Nonetheless, it's just good advice to use good tools if you do something often. And, sometimes it's good advice to use good tools even if you don't do it often, but expect to do it again in the future (I find myself working on things that require soldering every couple of years, but expect that'll be true for the rest of my life, so I might as well use a decent iron to do it...it's not like they stop working after being stored for a year).
You only need to keep paying if you want to keep getting updates. If you're happy with the current version no one is forcing you to keep paying or keep updating.
I can't speak to all IDEs, but at least with IntelliJ you're not just renting it.
They even give you a helpful info-graphic telling you how to minimize subscription cost if you just want to get a perpetual license for a particular version:
https://sales.jetbrains.com/hc/article_attachments/203545445...
It still seems bizarre that one standard case is that you pay for a subscription, presumably using version x, and then are pushed down to version x-1 if you didn't subscribe for at least a year under version x.
At least bug fixes are included:
"The license also includes all bugfix updates, more specifically in X.Y.Z version all Z releases are included."
I can understand giving you the major version at the time you bought the subscription but it's a bit stingy to exclude minor version bumps (Y releases).
You're forced to upgrade when the language you're using upgrades. Or the ecosystem around the product evolves. The IDE doesn't live in a vacuum that will work in perpetuity.
It's realistically much closer to renting than buying as once the updates stop it's not that much longer until the product is no longer usable in a modern environment. Simple example would be if you want to use Kotlin 1.1.4 (latest stable) you must be using Intellij 2016.2 or newer to get the corresponding 1.1.4 kotlin plugin. And if you use an older plugin, the IDE will complain at you and things will be buggy and not work right. Similarly since gradle support is built into the IDE at some point that will fail if your IDE is no longer being updated.
It's not realistic to avoid updating the IDE for long. That's why Jetbrains prominently features subscription and yearly renewals - because you're very nearly forced into it.
It used to be there was a plugin package to allow you to use IntelliJ for C/C++ development, in addition to all the other languages. That changed, though - and they split CLion off the main branch.
So now - if for instance you want to do NodeJS robotics work, and interface to an Arduino (for example), you would need to use regular IntelliJ with the extensions for javascript, and CLion separately for C/C++ development. Essentially dinging you twice for what should be the same damn product.
It wouldn't surprise me in the least to see them split the javascript portion off into its own editor suite as well.

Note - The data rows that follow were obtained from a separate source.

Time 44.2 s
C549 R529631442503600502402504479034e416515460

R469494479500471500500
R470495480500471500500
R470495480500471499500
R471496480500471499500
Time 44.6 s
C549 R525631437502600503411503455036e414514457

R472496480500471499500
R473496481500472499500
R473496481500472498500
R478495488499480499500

Atom may not be or have everything that IntelliJ does, but because it is open source, and extensible, and not controlled by a singular entity, I know that I don't have to worry about it changing like that in the future.

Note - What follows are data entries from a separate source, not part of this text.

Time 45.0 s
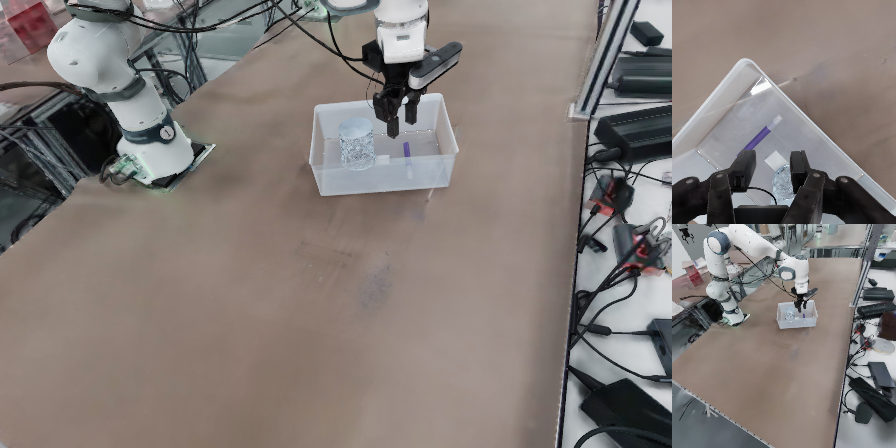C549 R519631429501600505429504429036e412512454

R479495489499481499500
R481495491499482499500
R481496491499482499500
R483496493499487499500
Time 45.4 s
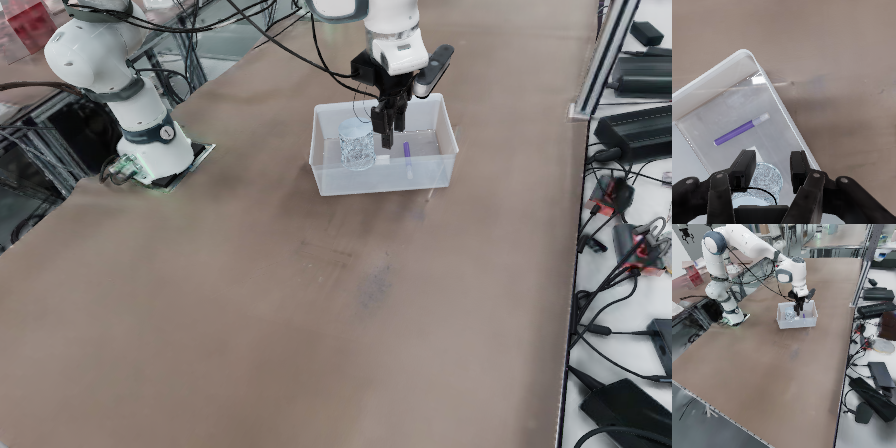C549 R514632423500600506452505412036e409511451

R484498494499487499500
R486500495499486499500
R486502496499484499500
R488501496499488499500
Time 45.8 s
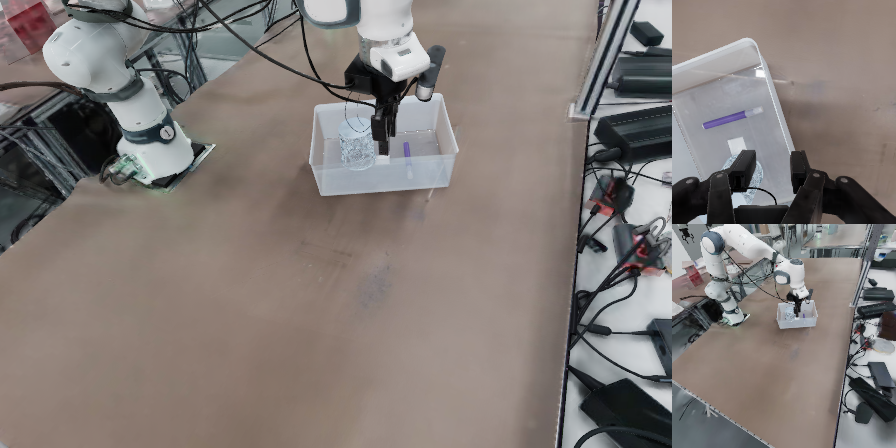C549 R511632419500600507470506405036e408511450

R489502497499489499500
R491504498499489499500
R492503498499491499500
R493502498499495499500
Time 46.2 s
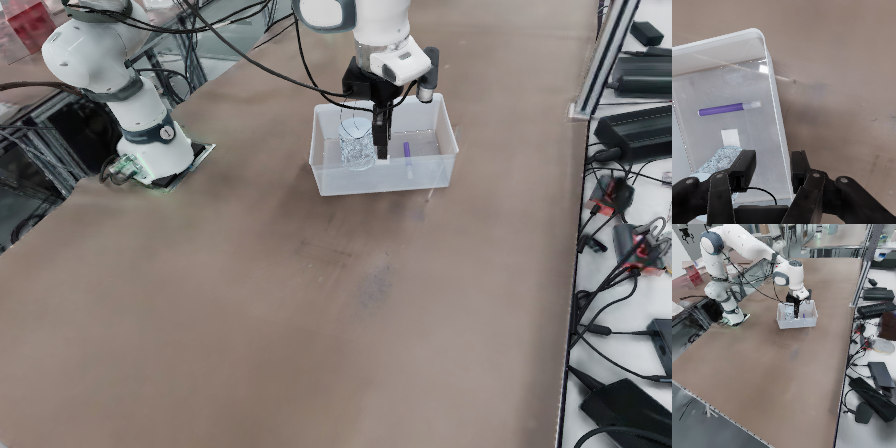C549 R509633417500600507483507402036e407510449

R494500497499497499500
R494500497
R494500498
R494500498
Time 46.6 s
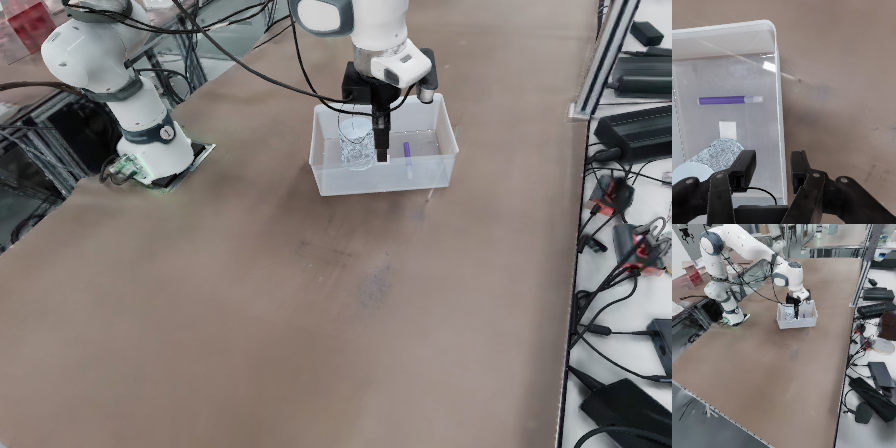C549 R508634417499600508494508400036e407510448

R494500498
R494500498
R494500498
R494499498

Don't get me wrong, though - I like IntelliJ, I think it's a great IDE (started out with PHPStorm). But I think it should have stayed general purpose and extensible, and not lock languages out to move people to another (but essentially the same) IDE. I'd have no problem paying the yearly fee - but I'm not going to pay for it twice.
I'm not a fan of their license change either, but calling it perpetual rent is just not correct.